The hibernate-search facet search API is pretty amazing but it lacks a little on the following:

  • Facet-Count values are incorrect where a facet matches a fields that have multiple values. I.e. the facet-counts are correct where the facet has a 1-to-many relationship with result-set items but the facet-counts are entirely incorrect where the facet has a many-to-many relationship with result-set items.
  • The facet-count values are that of the number of matched result-set items within the result-set as distinct from the number of matched result-set items that will be merged into the result-set if the facet is applied. This is highly undesirable where more than one facet-group is used conjunctively. Let’s explain…
    • Facet-counts are available before any facets are applied. Adjusted facet-counts are available after facets are applied. This is great because it facilitates two different usages. With the former, the facet-counts can remain static as facets are selected and deselected. With the latter, applying one facet will reduce the facet-count for other facets. In fact, the other facet-counts can reduce to zero. This zero count does not necessarily mean no result-set items will result from applying the facet. Consequently, we don’t know if clicking on the facet will yield new results or not. If a facet yields no results, and it is used in conjunction with facets from another facet group, this can lead to a zero-results situation. Confused? no problem Ok, allot of detail, description, example and analysis is provided in this blog.
  • These issues are identified in the following discussion threads:
  • This blog delivers a comprehensive solution to all issues surrounding facet-counts in hibernate-search. The solution is derived from the information provided here: http://sujitpal.blogspot.ie/2007/04/lucene-search-within-search-with.html. A java class that delivers the solution is provided. There is also a fully working maven project demonstrating the solution in action.

Background

  • This blog describes how the different relationships between facets and result-set items make for differing behavior patterns. I.e. 1-to-many versus many-to-many relationships.
  • Here are some jsFiddles demonstrating how this form of faceted searching can work:
  • With the third example, the facet-counts show the number of result-set items that will be merged into the result-set if the facet is applied. This is the solution provided here in this blog.

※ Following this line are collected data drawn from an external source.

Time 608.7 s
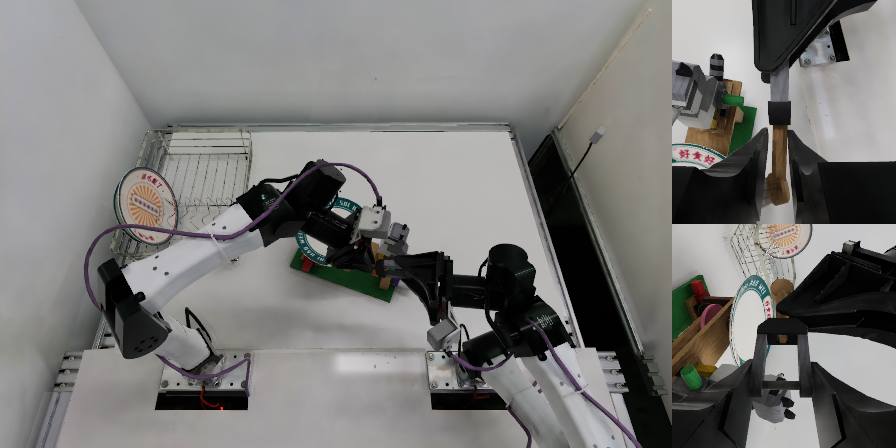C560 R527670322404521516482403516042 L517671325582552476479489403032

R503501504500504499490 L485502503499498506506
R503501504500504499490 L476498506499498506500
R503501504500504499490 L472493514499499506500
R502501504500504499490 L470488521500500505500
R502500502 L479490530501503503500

A java application leveraging the hibernate-search faceting API with a solution for facet-counts

The java application is very similar to the jsFiddle applications except that, for demonstration purposes, it optionally uses date-range filtering along with the border-color and stripe-color faceting.

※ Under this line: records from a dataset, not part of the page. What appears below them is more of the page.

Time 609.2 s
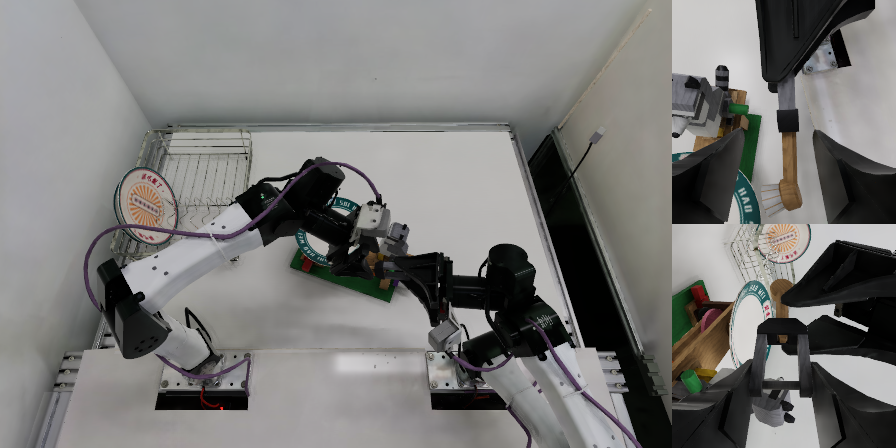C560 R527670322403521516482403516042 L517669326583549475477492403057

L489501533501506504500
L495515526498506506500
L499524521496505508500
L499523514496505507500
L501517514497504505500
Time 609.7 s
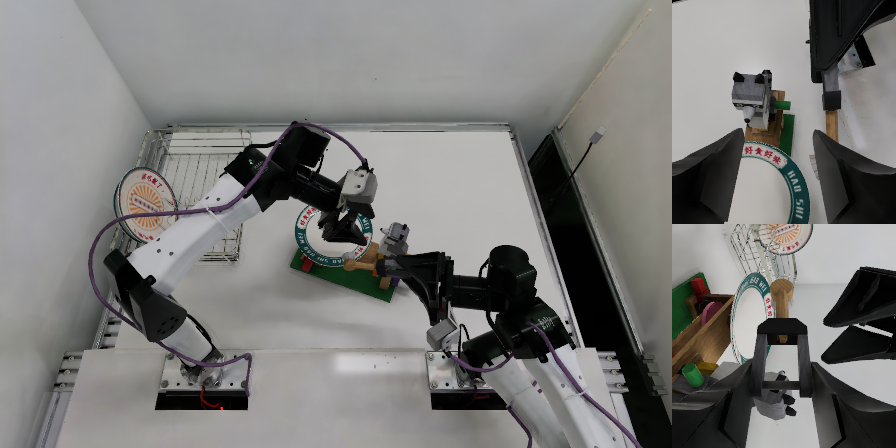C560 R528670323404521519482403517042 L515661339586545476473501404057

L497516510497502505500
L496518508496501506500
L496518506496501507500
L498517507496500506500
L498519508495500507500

  • Each square has one arbitrary date for no other reason other than demonstrating the facet-count solution.

 

The facet count solution BitSetFacetHitCounter.java

First some terminology and info, in the image above there are three facet-groups (the squares are in fact rectangles).

  • The “Date Filtering” facet-group
  • The “Square Colors” facet-group (for which the facets have a 1-to-many relationship with squares)
  • The “Stripes” facet-group (for which the stripe facets have a many-to-many relationship with squares)

The BitSetFacetHitCounter class is the engine behind the facet-counts. It works by reducing the lucene query by each facet-group except the one for which counts are being generated.

So, in other words to calculate the counts for the stripe-facets, we reduce the query by the date-range-facet and the selected square-color facets, then we get a count for the stripe-facets.

Similarly to get counts for the square-color-facets we reduce the query by the date-range facet and the selected stripe-color facets, then we get counts for the square-color-facets. This happens after a conventional faceted search.

 

Usage

Take a look at the code below to observe how the reduce method is used ahead of obtaining the counts.

Usage occurs pretty much after the conventional hibernate-search facet filtering has been applied.

Note: Keep in mind that each org.hibernate.search.query.facet.Facet contains a lucene Query object.

The reduce() Methods

The BitSetFacetHitCounter reduce method is overloaded to facilitate reducing by pretty much any type of faceting or more accurately, by pretty much any filter or query.

The count() Methods

The count method takes a list of TermQuery objects and returns counts for each in the form of a FacetView (custom bean class) list. (Each discrete Facet object has a TermQuery)

As previously mentioned, the count method can be used after the Query has first been reduced by the other facet groups.

Observe the code to see how the reduce methods are used.

 

The complete code (BitSetFacetHitCounter.java)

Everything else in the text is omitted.